Referring now to FIGS. 1 and 2, a dispenser head 12 is shown which extends from a support structure (not shown) which, as is well-known in the art that, can accommodate ice and includes fluid conduits to a source of water or other diluent and beverage concentrates, as well as typically accommodating a plurality of dispenser heads. Such support structures typically include a drain basin for collecting spilled beverage and ice, and have a grate 14 for supporting cups 16 thereon so that the cups 16 can be positioned below the dispenser head 12 to receive the beverage 18.

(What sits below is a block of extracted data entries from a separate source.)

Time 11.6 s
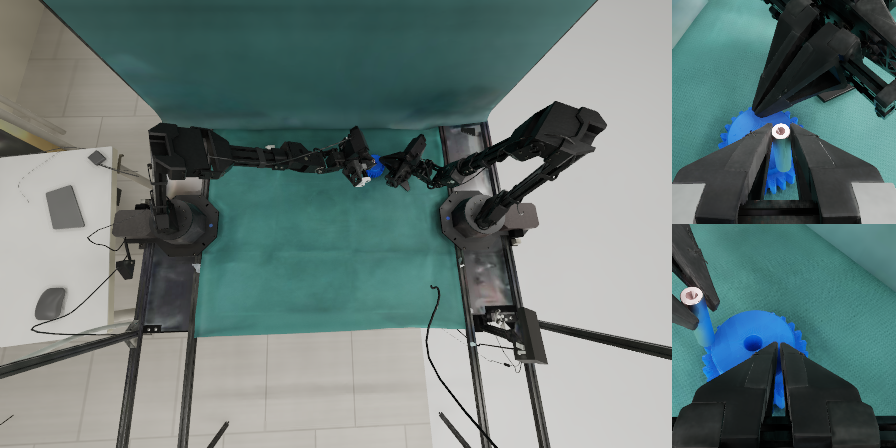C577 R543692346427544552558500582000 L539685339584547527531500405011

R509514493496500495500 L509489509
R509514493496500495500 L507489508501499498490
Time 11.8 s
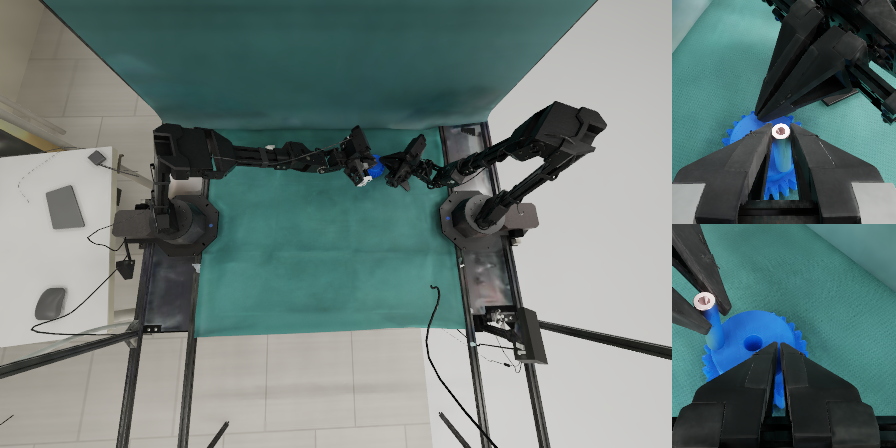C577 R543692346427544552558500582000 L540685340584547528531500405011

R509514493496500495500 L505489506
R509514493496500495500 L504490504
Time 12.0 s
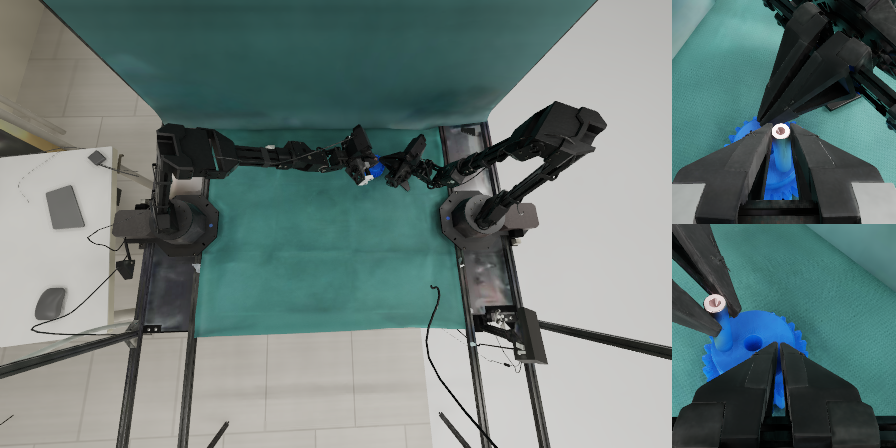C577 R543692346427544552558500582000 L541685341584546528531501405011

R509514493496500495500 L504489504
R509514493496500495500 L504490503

With particular reference to FIG. 2, the dispenser head 12 includes a cover 20, shown in phantom, which houses the necessary components and conduits for dispensing a diluent, typically water, and a syrup or concentrate. As such, the head 12 includes inlet conduits 22 which are connected to fluid lines extending to either the water source or the source of concentrate. Flow regulators 24 are used to adjust the amount of water or concentrate delivered. A switch 26, such as the illustrated push-button switch, electrically activates a solenoid 28 which creates a magnetic field causing an arm 30 to move against the bias of spring 32 and open valves to allow the water and concentrate to flow into a mixing chamber. The dispenser head 12 may include other conduits and chambers for electrical lines, concentrate and diluent passageways, motors as necessary, etc. These components are traditional and well-known in the art.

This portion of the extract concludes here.